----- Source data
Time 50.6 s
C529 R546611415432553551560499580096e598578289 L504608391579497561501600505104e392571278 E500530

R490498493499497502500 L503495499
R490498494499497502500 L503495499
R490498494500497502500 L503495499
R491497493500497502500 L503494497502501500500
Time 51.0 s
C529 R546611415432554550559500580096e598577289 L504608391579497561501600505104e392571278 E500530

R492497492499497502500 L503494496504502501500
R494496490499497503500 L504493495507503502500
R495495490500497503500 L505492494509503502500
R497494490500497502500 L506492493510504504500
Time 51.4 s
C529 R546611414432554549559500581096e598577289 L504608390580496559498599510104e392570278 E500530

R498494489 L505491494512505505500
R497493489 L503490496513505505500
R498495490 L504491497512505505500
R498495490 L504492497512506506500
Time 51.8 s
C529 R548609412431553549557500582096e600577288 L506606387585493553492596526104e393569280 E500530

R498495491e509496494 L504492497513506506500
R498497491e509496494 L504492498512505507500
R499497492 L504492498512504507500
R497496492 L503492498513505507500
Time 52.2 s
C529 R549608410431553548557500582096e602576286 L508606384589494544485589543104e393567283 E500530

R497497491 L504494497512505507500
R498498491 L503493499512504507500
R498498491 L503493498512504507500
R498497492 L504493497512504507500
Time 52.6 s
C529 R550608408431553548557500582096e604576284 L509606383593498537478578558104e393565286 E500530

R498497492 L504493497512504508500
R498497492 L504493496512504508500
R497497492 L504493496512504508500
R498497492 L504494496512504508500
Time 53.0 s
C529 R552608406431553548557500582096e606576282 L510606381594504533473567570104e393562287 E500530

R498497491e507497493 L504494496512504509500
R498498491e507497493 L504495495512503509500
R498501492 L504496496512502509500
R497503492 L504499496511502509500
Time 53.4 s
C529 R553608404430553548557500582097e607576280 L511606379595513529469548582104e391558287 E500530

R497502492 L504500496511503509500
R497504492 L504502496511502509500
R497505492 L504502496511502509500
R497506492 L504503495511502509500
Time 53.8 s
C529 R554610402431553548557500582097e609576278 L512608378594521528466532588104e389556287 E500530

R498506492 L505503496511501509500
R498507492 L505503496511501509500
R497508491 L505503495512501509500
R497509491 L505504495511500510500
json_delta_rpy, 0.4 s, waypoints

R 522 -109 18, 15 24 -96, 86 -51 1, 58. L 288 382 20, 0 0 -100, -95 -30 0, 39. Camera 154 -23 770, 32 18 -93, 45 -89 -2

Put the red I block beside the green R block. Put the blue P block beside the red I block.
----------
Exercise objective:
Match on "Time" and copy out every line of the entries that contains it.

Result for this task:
Time 50.6 s
Time 51.0 s
Time 51.4 s
Time 51.8 s
Time 52.2 s
Time 52.6 s
Time 53.0 s
Time 53.4 s
Time 53.8 s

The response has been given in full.